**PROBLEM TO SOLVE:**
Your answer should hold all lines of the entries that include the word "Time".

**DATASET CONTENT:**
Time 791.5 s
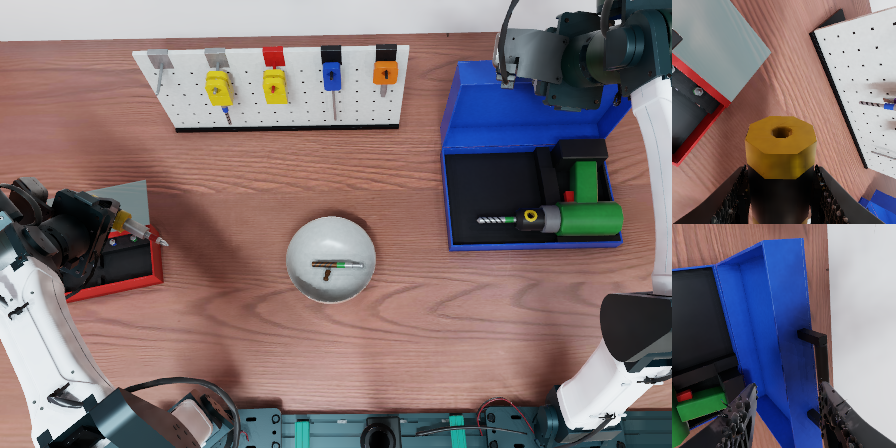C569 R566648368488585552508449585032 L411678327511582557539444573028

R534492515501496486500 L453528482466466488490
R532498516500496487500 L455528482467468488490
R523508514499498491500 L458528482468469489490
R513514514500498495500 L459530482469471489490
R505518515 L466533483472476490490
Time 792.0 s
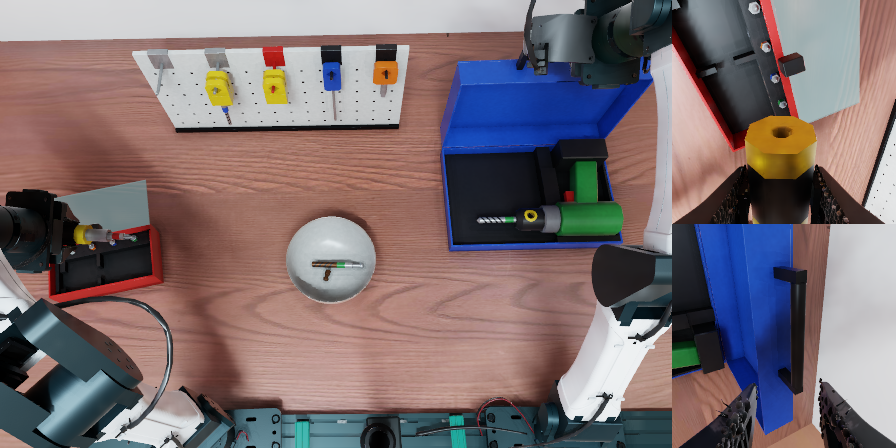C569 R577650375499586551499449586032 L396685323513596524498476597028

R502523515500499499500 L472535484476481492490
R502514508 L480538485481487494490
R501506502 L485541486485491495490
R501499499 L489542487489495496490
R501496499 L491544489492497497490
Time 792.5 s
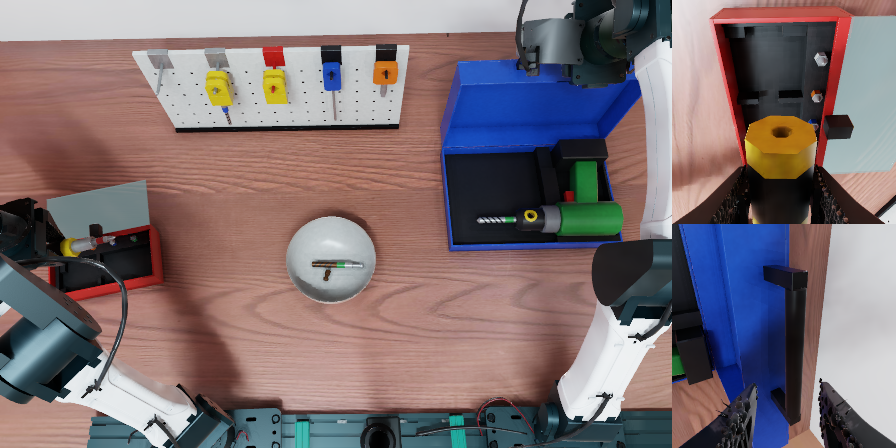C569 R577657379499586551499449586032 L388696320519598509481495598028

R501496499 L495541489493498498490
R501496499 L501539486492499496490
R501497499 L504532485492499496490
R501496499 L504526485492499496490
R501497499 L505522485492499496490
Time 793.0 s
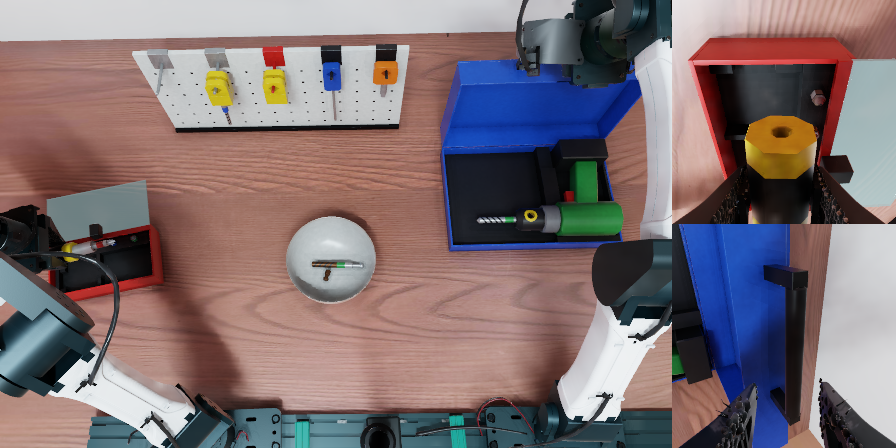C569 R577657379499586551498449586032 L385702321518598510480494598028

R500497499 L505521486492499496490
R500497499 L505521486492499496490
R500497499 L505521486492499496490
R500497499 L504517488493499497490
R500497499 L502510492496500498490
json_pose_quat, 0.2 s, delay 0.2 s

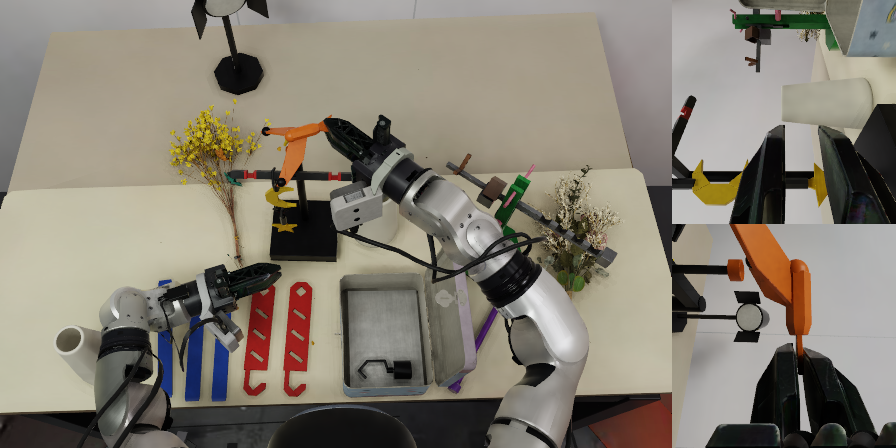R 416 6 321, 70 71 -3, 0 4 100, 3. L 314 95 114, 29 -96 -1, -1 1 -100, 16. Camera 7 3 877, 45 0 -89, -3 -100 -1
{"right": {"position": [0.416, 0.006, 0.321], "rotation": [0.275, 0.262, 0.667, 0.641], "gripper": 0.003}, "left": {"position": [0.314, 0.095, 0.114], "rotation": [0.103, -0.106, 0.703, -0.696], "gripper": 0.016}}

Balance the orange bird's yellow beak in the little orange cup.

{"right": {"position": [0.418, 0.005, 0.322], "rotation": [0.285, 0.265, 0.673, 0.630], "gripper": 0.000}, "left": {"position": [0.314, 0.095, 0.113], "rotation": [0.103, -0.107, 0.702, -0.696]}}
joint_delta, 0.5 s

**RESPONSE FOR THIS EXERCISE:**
Time 791.5 s
Time 792.0 s
Time 792.5 s
Time 793.0 s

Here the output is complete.